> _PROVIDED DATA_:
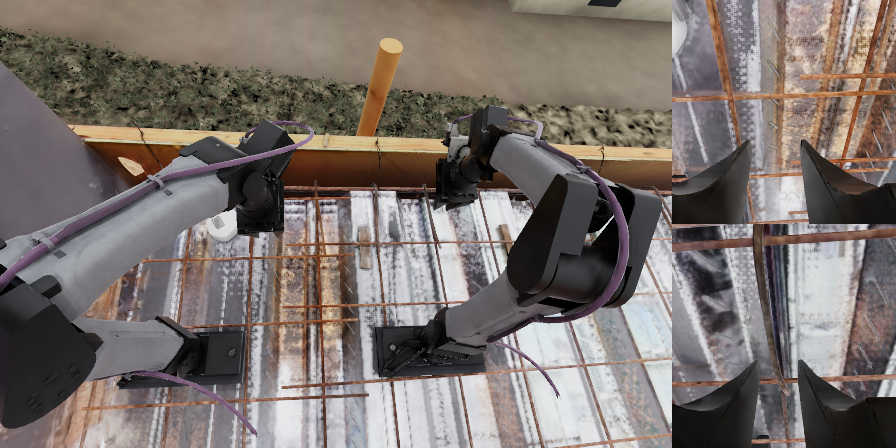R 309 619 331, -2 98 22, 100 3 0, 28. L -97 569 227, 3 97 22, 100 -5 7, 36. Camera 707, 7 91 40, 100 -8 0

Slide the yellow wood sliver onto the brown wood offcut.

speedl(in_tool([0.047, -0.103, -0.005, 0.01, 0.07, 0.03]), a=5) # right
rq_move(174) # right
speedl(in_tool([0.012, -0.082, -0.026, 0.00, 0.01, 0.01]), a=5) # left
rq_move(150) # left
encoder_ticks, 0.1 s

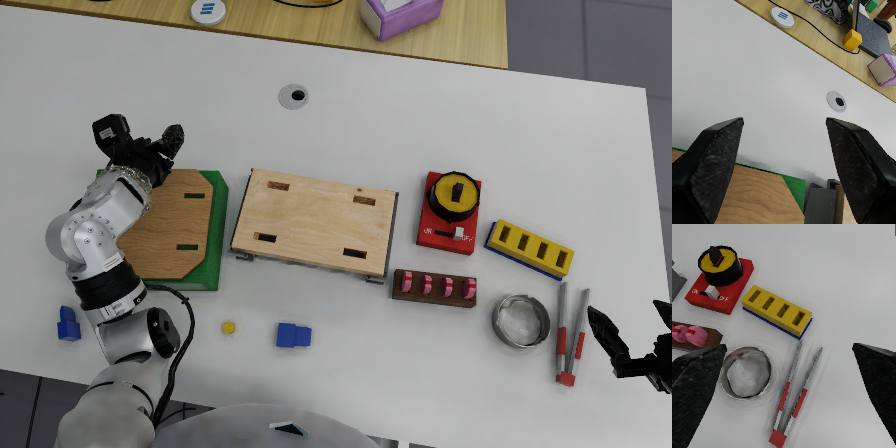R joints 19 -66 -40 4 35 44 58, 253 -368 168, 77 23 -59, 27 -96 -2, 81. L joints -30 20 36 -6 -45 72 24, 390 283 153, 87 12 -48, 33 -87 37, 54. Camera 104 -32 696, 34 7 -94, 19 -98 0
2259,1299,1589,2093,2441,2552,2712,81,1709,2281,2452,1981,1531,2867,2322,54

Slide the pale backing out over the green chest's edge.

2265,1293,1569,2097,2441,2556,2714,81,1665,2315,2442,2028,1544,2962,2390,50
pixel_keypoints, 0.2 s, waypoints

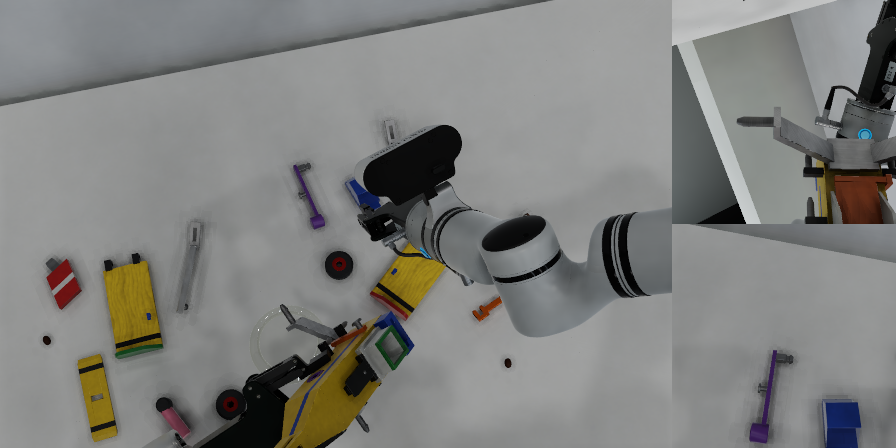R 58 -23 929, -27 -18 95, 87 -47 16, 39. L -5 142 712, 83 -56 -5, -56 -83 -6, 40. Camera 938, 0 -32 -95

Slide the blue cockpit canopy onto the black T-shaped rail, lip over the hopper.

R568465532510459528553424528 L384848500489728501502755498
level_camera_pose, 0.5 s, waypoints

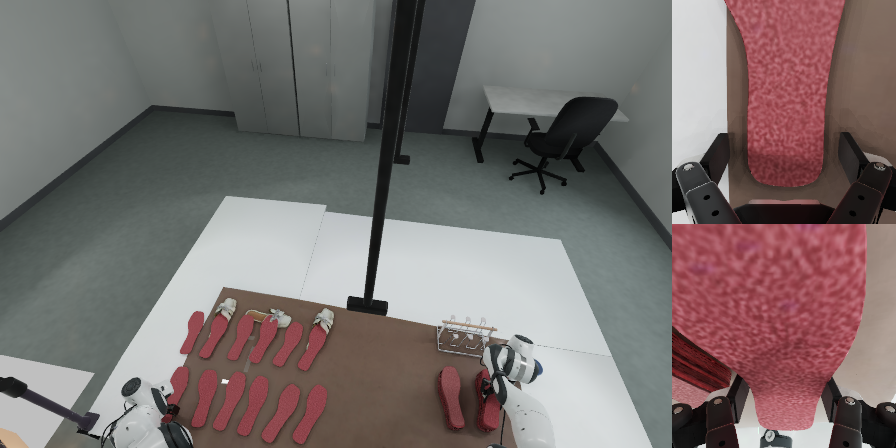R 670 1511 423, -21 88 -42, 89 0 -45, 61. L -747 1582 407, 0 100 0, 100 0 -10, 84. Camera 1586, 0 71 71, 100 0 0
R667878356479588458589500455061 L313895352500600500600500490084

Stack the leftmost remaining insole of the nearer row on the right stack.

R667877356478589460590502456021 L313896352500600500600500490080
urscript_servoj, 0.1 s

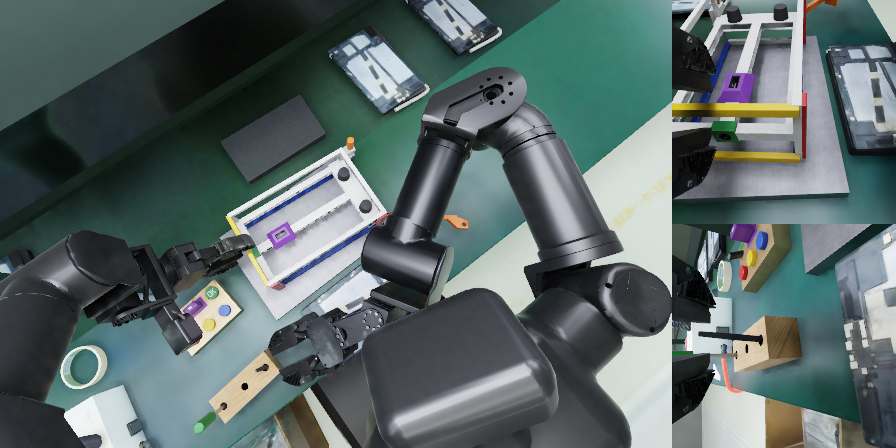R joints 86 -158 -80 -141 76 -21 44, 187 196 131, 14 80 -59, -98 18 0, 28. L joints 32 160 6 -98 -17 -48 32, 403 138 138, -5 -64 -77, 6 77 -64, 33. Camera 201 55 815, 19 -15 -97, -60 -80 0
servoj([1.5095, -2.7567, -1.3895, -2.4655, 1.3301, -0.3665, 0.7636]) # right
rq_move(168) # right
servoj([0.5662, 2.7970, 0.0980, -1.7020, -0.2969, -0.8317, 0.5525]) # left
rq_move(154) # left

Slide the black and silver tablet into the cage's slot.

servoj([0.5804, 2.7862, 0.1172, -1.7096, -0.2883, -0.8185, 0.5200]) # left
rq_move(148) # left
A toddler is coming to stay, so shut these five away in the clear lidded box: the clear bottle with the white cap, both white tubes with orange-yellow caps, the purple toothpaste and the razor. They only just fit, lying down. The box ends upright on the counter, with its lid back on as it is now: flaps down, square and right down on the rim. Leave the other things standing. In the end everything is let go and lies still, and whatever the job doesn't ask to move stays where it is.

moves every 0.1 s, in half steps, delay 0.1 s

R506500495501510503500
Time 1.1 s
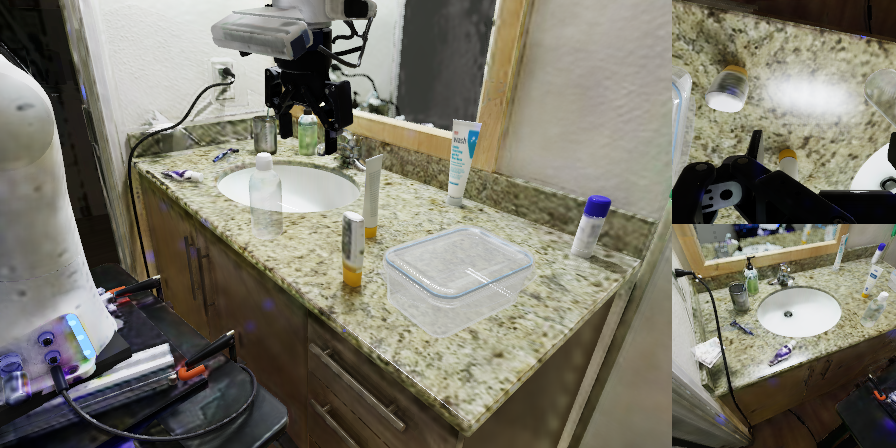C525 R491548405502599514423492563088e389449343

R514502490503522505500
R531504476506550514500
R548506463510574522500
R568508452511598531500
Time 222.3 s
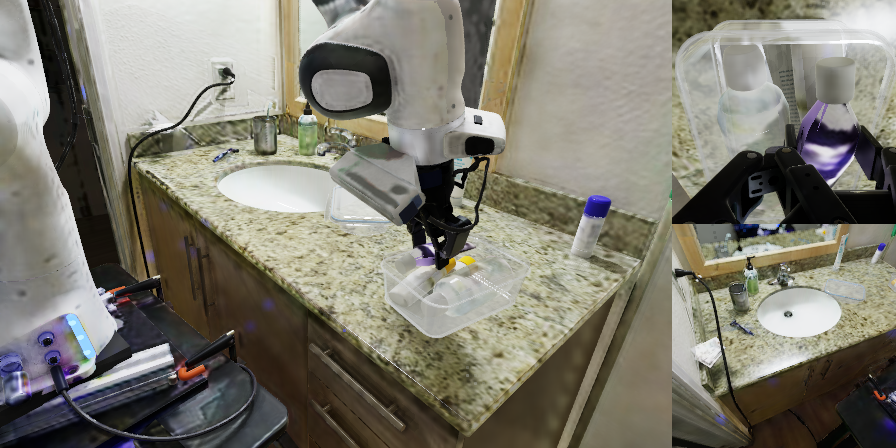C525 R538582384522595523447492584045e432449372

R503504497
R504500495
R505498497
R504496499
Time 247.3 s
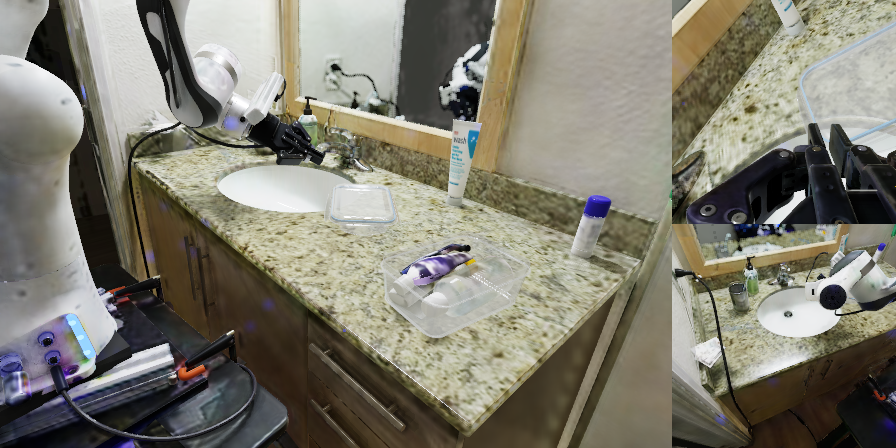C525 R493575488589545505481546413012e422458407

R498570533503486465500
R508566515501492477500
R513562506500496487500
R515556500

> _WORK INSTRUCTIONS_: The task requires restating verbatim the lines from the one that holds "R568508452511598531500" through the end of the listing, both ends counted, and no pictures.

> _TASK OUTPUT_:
R568508452511598531500
Time 222.3 s
C525 R538582384522595523447492584045e432449372

R503504497
R504500495
R505498497
R504496499
Time 247.3 s
C525 R493575488589545505481546413012e422458407

R498570533503486465500
R508566515501492477500
R513562506500496487500
R515556500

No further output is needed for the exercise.